Aan verpakte gefosforyleerde eiwitten in bloed kun je wellicht in een zeer vroeg stadium aflezen of iemand kanker heeft. En misschien zelfs wáár, blijkt uit een PNAS-publicatie.

Tot nu toe golden die gefosforyleerde eiwitten niet als bruikbare biomarkers. Fosforylering, dus de toevoeging van fosfaatgroepen aan bepaalde aminozuurbouwstenen, speelt een rol bij het ontstaan van tumoren.
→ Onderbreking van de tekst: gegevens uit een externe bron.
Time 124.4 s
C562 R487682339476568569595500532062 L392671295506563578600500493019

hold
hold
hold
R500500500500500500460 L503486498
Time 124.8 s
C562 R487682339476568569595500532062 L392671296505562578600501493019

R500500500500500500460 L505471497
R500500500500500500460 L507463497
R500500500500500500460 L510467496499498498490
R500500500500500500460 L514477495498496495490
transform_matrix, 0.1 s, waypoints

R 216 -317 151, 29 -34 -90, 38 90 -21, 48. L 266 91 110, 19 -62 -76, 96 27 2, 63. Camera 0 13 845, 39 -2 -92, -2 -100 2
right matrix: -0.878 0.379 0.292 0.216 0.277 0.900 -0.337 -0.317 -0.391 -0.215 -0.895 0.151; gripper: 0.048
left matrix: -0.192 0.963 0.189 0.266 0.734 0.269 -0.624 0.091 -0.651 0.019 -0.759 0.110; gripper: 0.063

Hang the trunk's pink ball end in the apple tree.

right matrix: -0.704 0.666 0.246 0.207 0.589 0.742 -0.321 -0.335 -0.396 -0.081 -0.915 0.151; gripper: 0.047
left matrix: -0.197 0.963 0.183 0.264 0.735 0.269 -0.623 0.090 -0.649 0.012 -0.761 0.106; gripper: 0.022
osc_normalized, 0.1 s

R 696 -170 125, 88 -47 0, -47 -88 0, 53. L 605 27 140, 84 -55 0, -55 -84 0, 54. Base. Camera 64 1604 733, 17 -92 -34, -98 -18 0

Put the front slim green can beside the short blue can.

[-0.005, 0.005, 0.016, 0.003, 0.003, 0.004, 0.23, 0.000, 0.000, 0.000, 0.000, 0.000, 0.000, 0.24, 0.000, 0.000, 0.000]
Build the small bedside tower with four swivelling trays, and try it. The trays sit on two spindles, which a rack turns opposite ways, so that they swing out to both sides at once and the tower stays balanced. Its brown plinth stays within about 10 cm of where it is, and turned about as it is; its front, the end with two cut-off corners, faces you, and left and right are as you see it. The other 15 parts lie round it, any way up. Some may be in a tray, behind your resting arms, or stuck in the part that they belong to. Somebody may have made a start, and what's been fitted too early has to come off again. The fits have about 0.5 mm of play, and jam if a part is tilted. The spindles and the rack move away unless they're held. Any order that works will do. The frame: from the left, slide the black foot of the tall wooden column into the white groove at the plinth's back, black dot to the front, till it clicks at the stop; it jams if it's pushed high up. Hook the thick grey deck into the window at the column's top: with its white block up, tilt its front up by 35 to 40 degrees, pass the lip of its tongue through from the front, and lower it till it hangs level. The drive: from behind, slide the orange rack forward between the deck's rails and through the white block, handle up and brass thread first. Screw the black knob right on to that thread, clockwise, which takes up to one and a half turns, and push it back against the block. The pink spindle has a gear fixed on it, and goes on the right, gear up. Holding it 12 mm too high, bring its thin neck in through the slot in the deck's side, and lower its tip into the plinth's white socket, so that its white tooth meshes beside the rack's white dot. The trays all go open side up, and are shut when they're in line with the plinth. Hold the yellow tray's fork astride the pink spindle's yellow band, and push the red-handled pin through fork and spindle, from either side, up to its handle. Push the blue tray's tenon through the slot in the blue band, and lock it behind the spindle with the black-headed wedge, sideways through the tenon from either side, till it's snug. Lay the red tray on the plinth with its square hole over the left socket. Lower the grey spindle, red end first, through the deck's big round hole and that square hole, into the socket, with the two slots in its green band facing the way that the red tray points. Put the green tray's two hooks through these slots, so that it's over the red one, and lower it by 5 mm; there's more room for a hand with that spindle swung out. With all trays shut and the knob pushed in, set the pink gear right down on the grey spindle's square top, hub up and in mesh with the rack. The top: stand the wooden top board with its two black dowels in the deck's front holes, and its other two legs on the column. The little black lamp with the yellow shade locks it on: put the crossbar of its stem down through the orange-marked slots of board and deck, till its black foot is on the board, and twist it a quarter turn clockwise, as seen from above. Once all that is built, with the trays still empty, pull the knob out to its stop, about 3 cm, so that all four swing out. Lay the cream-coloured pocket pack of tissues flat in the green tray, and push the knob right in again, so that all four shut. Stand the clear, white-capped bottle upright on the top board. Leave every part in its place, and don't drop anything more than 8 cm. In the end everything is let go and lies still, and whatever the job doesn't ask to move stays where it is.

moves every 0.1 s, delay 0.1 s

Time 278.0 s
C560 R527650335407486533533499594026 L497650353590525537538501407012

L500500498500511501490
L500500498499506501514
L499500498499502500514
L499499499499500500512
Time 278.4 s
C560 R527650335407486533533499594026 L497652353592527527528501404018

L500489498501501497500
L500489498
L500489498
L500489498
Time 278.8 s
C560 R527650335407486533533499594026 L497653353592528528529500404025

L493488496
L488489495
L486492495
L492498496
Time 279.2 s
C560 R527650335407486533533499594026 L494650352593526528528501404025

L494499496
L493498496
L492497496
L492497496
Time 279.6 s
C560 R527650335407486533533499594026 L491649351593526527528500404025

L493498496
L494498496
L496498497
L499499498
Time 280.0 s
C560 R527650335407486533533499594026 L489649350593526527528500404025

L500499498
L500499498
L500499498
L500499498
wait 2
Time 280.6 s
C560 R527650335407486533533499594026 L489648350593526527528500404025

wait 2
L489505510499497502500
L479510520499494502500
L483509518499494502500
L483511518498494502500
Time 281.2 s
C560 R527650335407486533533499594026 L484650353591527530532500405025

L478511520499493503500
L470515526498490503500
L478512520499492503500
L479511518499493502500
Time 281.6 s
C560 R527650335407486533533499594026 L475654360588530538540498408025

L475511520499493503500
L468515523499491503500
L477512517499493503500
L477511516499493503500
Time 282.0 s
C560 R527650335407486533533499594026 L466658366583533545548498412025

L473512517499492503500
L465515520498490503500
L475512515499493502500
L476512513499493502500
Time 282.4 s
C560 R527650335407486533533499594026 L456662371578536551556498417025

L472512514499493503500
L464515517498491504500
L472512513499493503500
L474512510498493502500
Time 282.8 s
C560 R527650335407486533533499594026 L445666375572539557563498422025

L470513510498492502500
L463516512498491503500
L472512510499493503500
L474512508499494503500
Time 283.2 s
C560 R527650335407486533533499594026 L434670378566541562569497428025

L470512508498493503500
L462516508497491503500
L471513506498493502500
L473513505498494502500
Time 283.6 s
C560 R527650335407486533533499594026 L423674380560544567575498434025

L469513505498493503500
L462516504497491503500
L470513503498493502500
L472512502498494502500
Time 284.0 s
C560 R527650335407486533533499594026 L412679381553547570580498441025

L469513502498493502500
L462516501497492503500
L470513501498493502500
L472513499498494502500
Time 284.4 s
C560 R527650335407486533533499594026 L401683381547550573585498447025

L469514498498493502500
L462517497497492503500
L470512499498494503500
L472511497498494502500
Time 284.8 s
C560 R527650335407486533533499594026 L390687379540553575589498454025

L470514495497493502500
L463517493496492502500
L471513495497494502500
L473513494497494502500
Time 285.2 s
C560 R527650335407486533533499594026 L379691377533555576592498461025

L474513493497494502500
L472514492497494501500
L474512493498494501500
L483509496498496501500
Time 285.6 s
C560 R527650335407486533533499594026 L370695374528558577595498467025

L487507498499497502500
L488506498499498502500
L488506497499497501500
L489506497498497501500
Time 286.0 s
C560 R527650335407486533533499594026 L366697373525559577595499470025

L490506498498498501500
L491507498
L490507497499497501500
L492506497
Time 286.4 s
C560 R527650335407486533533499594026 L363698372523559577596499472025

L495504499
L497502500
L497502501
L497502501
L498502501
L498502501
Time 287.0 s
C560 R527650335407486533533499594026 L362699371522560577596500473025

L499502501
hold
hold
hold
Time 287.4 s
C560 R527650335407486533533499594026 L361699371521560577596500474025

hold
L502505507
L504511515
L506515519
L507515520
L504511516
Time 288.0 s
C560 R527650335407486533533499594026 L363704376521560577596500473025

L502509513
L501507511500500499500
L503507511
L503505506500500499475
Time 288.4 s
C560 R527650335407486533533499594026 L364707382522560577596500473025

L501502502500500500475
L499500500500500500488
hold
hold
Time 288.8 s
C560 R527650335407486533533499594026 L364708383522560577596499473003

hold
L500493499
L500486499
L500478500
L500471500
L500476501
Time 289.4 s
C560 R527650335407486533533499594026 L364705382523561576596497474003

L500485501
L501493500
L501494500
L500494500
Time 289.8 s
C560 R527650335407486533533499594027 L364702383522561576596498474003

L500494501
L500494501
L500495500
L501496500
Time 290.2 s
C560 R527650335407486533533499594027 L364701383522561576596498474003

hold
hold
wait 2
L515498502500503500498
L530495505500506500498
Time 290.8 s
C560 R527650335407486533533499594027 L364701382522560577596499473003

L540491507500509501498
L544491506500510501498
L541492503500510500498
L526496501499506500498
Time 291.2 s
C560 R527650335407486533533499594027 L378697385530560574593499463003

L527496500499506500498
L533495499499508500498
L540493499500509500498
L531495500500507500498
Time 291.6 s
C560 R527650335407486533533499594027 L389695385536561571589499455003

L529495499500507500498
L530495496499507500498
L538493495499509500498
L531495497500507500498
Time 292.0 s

Maar de lever pompt voortdurend fosfatase-enzymen in het bloed die eiwitten net zo hard weer defosforyleren, dus het zegt weinig als je niets gefosforyleerds vindt.

Purdue-onderzoeker Andy Tao heeft nu bedacht dat je niet moet kijken naar eiwitten die vrij in het bloed zweven, maar naar exemplaren die verpakt zitten in exosomen en kleinere microvesikels. Dat zijn blaasjes waarin cellen afvalproducten verpakken. Als huidje zit er celmembraanmateriaal omheen, dat fosfatases en andere enzymen effectief buiten houdt.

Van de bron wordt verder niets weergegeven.